I did not run into any problems with my data. Skew and kurtosis were within normal range (-2 to +2). Distribution was also relatively normal, as well, with no glaring issues or outliers. I also confirmed homogeneity of variance using Levene’s test for both hypotheses. Hypothesis 1: p = .610 Hypothesis 2: p = .448

Run Your Analysis

Run a t-Test1

# # very simple! we specify the dataframe alongside the variables instead of having a separate argument for the dataframe like we did for leveneTest()
t_output <- t.test(d$survey1~d$condition)

View Test Output

t_output

    Welch Two Sample t-test

data:  d$survey1 by d$condition
t = -1.0672, df = 97.884, p-value = 0.2885
alternative hypothesis: true difference in means between group 1 and group 2 is not equal to 0
95 percent confidence interval:
 -0.24057552  0.07230885
sample estimates:
mean in group 1 mean in group 2 
       3.032600        3.116733 

Calculate Cohen’s d

# # once again, we use our formula to calculate cohen's d
d_output <- cohen.d(d$survey1~d$condition)

View Effect Size

• Trivial: < .2
• Small: between .2 and .5
• Medium: between .5 and .8
• Large: > .8

d_output

Cohen's d

d estimate: -0.2134492 (small)
95 percent confidence interval:
     lower      upper 
-0.6114713  0.1845728 

Run a t-Test2

# # very simple! we specify the dataframe alongside the variables instead of having a separate argument for the dataframe like we did for leveneTest()
t_output <- t.test(d$survey2~d$condition)

View Test Output

t_output

    Welch Two Sample t-test

data:  d$survey2 by d$condition
t = -0.16583, df = 97.607, p-value = 0.8686
alternative hypothesis: true difference in means between group 1 and group 2 is not equal to 0
95 percent confidence interval:
 -0.1728983  0.1462316
sample estimates:
mean in group 1 mean in group 2 
       1.903333        1.916667 

Calculate Cohen’s d

# once again, we use our formula to calculate cohen's d
d_output <- cohen.d(d$survey2~d$condition)

View Effect Size

• Trivial: < .2
• Small: between .2 and .5
• Medium: between .5 and .8
• Large: > .8

d_output

Cohen's d

d estimate: -0.0331663 (negligible)
95 percent confidence interval:
     lower      upper 
-0.4300871  0.3637545 

Write Up Results

t-Test1

I tested my hypothesis that people who were college students during the COVID-19 pandemic who perceived their mental health as worse during the COVID-19 pandemic would experience higher levels of mental resilience. Our data meets all of the assumptions of a T Test. Data did not support this hypothesis, as I did not find a significant difference, t(97.88) = –1.07, p = .289, d = –0.21, 95% CI [–0.61, 0.18] (refer to Figure 1).
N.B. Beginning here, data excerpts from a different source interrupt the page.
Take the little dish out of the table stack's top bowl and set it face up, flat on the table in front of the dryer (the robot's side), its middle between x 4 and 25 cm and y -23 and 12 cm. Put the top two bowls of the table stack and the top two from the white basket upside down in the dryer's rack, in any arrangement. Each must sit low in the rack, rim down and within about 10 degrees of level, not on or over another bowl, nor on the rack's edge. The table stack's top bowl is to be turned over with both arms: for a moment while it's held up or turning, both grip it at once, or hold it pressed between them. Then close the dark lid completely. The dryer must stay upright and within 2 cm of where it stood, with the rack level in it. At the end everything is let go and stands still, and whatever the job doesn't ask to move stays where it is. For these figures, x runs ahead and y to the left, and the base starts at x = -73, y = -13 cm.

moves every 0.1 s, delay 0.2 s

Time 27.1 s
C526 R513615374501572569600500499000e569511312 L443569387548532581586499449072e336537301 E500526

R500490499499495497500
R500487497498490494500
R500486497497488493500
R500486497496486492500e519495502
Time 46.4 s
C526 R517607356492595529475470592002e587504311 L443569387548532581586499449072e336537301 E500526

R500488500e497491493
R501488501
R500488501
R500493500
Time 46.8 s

The effect size was small according to Cohen (1988).

t-Test2

I tested my hypothesis that people who were college students during the COVID-19 pandemic who perceived their mental health as worse during the COVID-19 pandemic would experience higher prevelance and severity of eating disorder symptoms. Our data meets all of the assumptions of a T Test. Data did not support this hypothesis, as I did not find a significant difference, t(97.61) = –0.17, p = .869, d = –0.03, 95% CI [–0.43, 0.36] (refer to Figure 1).

The effect size was trivial according to Cohen (1988).

References

Cohen J. (1988). Statistical Power Analysis for the Behavioral Sciences. New York, NY: Routledge Academic.